Tl:dr: This post explains how we measure client performance across products, cross-functional teams and at Coinbase.

By Leonardo Zizzamia, Senior Staff Software Engineer

Since 2018, when Coinbase's web team was made up of just a handful of engineers, a lot has happened. We could use pre-existing open-source tools back then to speed up the development of our product with a small team across one platform.

Coinbase will have engineers across four platforms in 2022: React Web and React Native, Server Side Rendering, Chrome Extension, and React Web. We had not previously standardized performance across the four platforms. This meant that we needed to address several issues: insufficient, incomplete data on some platforms, loss of efficiency when performance opportunities were not identified, and consistency across teams regarding prioritization.

We knew this and created the Performance Vitals system: A high-level scoring system which is transparent, trustworthy, and easy to comprehend. The ability to summarise the application's performance into a consistent score increases urgency and directs attention to each performance opportunity.

Google Web Vitals

To help clients perform, the Core Web Vitals standard is used by the Web developer community. We have adopted it and are actively using it at Coinbase.

Thresholds are used to distinguish vital metrics. They can be used to categorize performance measurements as " good", needs improvement, or " bad".

Here's an example of where one of the Web Vitals could be placed, Time to First Byte.

Coinbase uses the 85th percentile value for all measurements on a page or screen to classify the overall performance of client products. This is best practice. The site is considered to have "good" performance if 85% or more of the measurements are met. This metric is 10 times higher than the Google Web Vitals standard. It gives us enough bandwidth for potential regressions.

Perfume.js is our primary tool for capturing these metrics. It wraps the Performance Observer API and allows us to measure all Core Web Vitals. We are the main maintainer of this library so we took this opportunity to explore and develop new ways of attribution and web performance measurement.

We introduce a new, proprietary metric today called the Navigation Time Blocking Time ( ). The NTBT is a measure of how long an application can be prevented from processing code in the 2nd window following a user's navigation from page A to B. The NTBT metric measures the total blocking time for all long tasks in the 2 second window after the method has been invoked.

Below is an example of a NTBT performance marker in coinbase.com that helped a client engineer to track down the lengthy task and improve responsiveness when navigating among pages.

Perfume.js can also be used to enrich metrics with Navigator APIs information, which allows us to distinguish between high-end and low-end experiences.
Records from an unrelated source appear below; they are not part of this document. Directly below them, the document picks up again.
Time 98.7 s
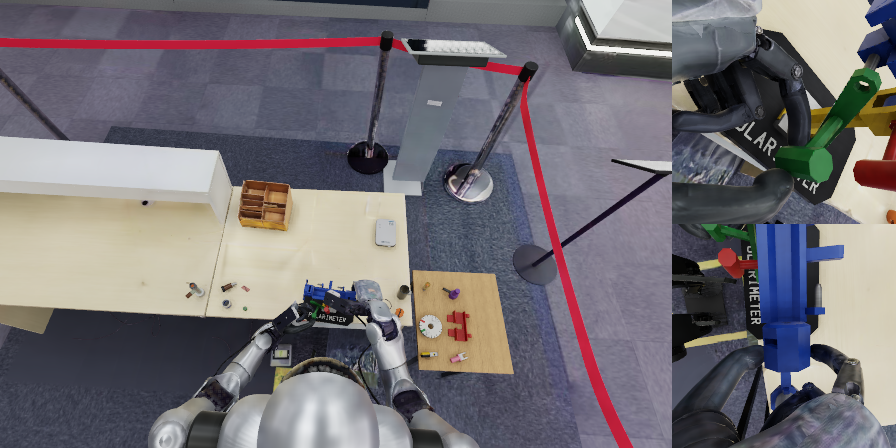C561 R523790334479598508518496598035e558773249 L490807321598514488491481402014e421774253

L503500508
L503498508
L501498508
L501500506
After adopting and expanding Web Vitals, we decided to reuse this knowledge in our stack.

Performance Vitals

We also build web apps and provide data services. Reusing Web Vitals best practices, we created new metrics to support React Native apps and our Backend services. They are called " performance Vitals" and give us a complete view of the performance scores for all our applications, from downstream ("Browser & apps") to upstream ("Backend Services")

The chart below shows how the Performance Vitals are split from downstream to upward.

Creating Native Vitals

We created the first Vitals of App render Complete, and Navigation Total blocking time to evaluate performance for React Native.

App Render complete (ARC):Metaures the time taken from the start of the application to rendering all content. Based on official research by the Android community, the Good threshold of 5s was established.
Navigation Total Blocked Time (NTBT),Measures how long the application is blocked from processing code in the 2s window following a user's navigation from screen A to screenB.

To determine a mobile threshold, we used information from Web Vitals about Total Blocking Time to establish NTBT. We assumed that mobile will take longer than 200ms to achieve a good TBT. Therefore, we increased the standard from Web by 400ms to reach 400ms.

The video below shows how a product engineer can identify long-tasks and measure total blocking time while navigating between pages.

This metric is used to detect potential sluggishness of a user interface. It's usually caused by long tasks being executed on the main thread, blocking rendering or using too much processor power for background processes.

Coinbase created a React Native Core Vitals library in-house to measure the performance of Web. The goal is open source the community's discovery in the next quarter.

Creating Backend Vitals

We extended the Vitals standard, as we did with Web Vitals and React Native Vitals to backend services such as GraphQL or Backend Services.

These are the two metrics that we created first:

GraphQL Respond Time (GRT).Round trip times for the GraphQL services to respond to a request.
Upstream Response Tim (URT:Round trip for the API Gateway to service a backend services.

We considered many factors to determine the Good Score that would represent backend latency.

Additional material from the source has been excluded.